Risk-Adjusted Performance

0 of 100

 
Weak
 
Strong
Very Weak
Over the last 90 days SPDR Barclays Long has generated negative risk-adjusted returns adding no value to investors with long positions. Despite latest uncertain performance, the Etf's basic indicators remain persistent and the latest mess on Wall Street may also be a sign of long-standing gains for the ETF venture institutional investors.

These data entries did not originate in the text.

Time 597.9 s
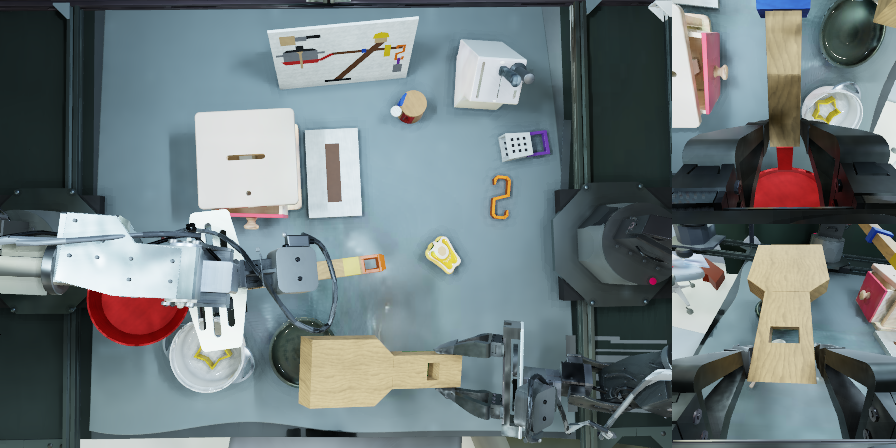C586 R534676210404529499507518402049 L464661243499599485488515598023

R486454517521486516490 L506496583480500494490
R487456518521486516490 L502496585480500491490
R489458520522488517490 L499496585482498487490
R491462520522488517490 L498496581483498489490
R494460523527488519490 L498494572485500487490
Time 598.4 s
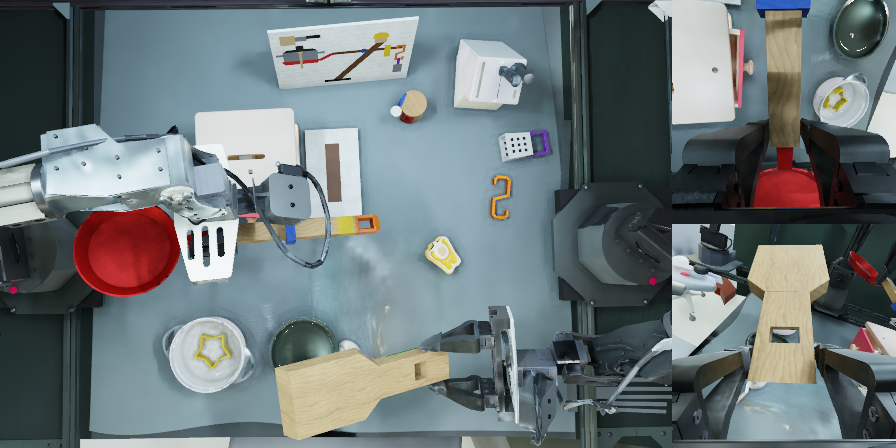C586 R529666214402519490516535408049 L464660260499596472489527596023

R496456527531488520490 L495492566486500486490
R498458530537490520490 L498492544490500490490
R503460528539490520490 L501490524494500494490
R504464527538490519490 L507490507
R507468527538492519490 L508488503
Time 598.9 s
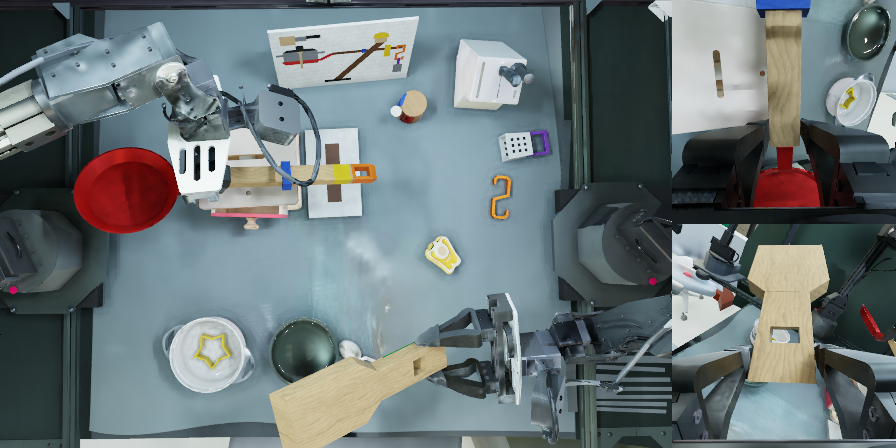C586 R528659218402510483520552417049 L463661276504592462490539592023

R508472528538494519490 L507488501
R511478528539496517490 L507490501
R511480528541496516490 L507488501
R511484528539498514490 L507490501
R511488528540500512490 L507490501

Schwab 5 and SPDR Barclays Volatility Contrast

   Predicted Return Density   
       Returns  

Pair Trading with Schwab 5 and SPDR Barclays

The main advantage of trading using opposite Schwab 5 and SPDR Barclays positions is that it hedges away some unsystematic risk. Because of two separate transactions, even if Schwab 5 position performs unexpectedly, SPDR Barclays can make up some of the losses. Pair trading also minimizes risk from directional movements in the market. For example, if an entire industry or sector drops because of unexpected headlines, the short position in SPDR Barclays will offset losses from the drop in SPDR Barclays' long position.
The idea behind Schwab 5 10 Year and SPDR Barclays Long pairs trading is to make the combined position market-neutral, meaning the overall market's direction will not affect its win or loss (or potential downside or upside). This can be achieved by designing a pairs trade with two highly correlated stocks or equities that operate in a similar space or sector, making it possible to obtain profits through simple and relatively low-risk investment.
Check out your portfolio center.
Note that this page's information should be used as a complementary analysis to find the right mix of equity instruments to add to your existing portfolios or create a brand new portfolio. You can also try the Portfolio Rebalancing module to analyze risk-adjusted returns against different time horizons to find asset-allocation targets.